I see. That was too subtle for me :slight_smile:

I’m gonna have to look at the script more closely. Thanks.

This is my first attempt at a gnome sort. It’s a few milliseconds slower than a bubble sort and contains 10 lines of code, so it appears to be out of the running.

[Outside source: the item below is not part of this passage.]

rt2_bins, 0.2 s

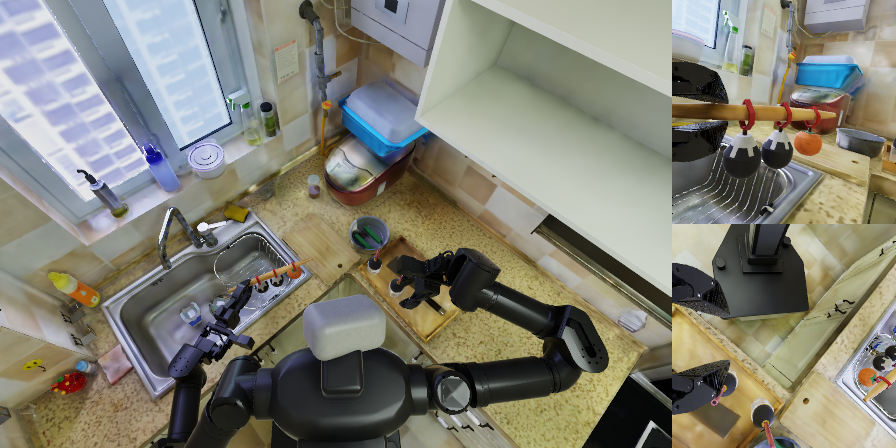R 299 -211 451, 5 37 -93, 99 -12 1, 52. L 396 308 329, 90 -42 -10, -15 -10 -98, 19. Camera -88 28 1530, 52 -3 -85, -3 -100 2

set sortedList to getSortedList(theList)

on getSortedList(a)
	set i to 1
	repeat while i ≤ (count a)
		if i = 1 or (item i of a ≥ item (i - 1) of a) then
			set i to i + 1
		else
			set {item i of a, item (i - 1) of a} to {item (i - 1) of a, item i of a}
			set i to (i - 1)
		end if
	end repeat
	return a
end getSortedList

Thanks Fredrik71 for the suggestions.

Unfortunately, neither of them worked correctly. The gnome sort appears fixable by changing line 1 below to line 2 below. Exchange sort doesn’t work at all, but it’s a starting point. Thanks again.

repeat while pos < n
repeat while pos ≤ n

My apologies–exchange sort works as written and gnome sort works with the one correction. The timing results for both are equal to, or a few milliseconds greater than bubble sort, so bubble sort seems a better choice.

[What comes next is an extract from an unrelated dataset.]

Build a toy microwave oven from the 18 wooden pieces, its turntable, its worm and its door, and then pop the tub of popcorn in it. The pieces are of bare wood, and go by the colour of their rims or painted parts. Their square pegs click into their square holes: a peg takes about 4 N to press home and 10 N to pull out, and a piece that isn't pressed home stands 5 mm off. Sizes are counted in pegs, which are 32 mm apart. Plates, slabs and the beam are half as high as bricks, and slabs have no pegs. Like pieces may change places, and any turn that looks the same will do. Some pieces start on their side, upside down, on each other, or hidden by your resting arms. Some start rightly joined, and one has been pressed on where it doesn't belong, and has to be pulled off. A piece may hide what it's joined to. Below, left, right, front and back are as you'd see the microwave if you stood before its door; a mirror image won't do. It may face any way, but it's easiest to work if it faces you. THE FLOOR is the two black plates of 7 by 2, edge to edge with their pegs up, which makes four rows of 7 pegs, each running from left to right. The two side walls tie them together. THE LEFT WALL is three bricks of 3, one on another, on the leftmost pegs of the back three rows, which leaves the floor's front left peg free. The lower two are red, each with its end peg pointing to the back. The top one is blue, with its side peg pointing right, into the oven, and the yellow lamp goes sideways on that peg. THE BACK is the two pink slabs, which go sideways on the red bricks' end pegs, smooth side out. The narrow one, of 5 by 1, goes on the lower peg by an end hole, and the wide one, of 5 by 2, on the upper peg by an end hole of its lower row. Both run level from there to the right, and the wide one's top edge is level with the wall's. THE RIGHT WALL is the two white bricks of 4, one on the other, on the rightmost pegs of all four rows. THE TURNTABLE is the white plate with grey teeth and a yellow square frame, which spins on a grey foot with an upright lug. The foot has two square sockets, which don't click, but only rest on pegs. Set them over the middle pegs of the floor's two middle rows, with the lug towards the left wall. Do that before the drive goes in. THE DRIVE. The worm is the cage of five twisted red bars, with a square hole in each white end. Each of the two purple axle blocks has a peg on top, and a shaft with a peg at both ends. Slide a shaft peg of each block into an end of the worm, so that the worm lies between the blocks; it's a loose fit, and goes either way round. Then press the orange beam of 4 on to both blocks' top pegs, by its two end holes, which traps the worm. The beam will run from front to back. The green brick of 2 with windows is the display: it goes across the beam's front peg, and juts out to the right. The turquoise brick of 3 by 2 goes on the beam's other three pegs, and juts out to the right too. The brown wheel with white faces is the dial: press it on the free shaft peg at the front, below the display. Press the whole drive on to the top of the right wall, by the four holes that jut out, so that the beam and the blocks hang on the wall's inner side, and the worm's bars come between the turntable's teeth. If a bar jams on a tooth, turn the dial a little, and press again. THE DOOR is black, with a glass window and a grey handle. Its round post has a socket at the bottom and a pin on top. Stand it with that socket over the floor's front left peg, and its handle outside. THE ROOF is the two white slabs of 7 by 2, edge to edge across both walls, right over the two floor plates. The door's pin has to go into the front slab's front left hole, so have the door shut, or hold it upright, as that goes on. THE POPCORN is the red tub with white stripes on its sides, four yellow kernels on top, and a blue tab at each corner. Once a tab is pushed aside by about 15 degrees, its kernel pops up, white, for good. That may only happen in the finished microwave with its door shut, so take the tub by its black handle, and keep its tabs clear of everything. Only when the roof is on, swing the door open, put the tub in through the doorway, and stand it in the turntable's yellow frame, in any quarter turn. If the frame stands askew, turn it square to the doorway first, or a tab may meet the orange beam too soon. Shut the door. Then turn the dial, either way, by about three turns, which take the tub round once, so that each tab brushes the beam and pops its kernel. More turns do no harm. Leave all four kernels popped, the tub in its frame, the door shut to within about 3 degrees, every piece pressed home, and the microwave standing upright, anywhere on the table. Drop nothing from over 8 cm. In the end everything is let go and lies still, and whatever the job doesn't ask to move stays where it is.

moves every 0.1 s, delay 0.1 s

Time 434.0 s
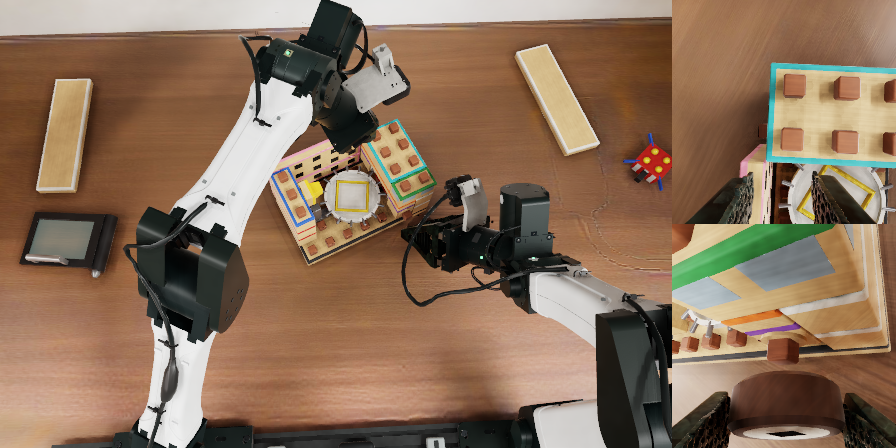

Fredrik71. FWIW, I retested your gnomeSort handler with theList from post 1 and the result doesn’t appear to be correct (the last item in theList is not sorted):

{"aa", "aa", "aa", "aa", "aa", "aa", "aa", "aa", "aa", "aa", "aa", "aa", "aa", "aa", "aa", "aa", "aa", "aa", "aa", "cc", "cc", "cc", "cc", "cc", "cc", "cc", "cc", "cc", "cc", "cc", "cc", "cc", "cc", "cc", "cc", "cc", "cc", "cc", "cc", "mm", "mm", "mm", "mm", "mm", "mm", "mm", "mm", "mm", "mm", "mm", "mm", "mm", "mm", "mm", "mm", "mm", "mm", "mm", "mm", "oo", "oo", "oo", "oo", "oo", "oo", "oo", "oo", "oo", "oo", "oo", "oo", "oo", "oo", "oo", "oo", "oo", "oo", "oo", "oo", "xx", "xx", "xx", "xx", "xx", "xx", "xx", "xx", "xx", "xx", "xx", "xx", "xx", "xx", "xx", "xx", "xx", "xx", "xx", "xx", "aa"}

Perhaps an interesting solution might involve a smart sort handler that selects from multiple sort methodologies based on list length, data size, and/or sample list content. Rarely would it make a difference and it might take years to recover the dev time a few milliseconds at a time, but optimization!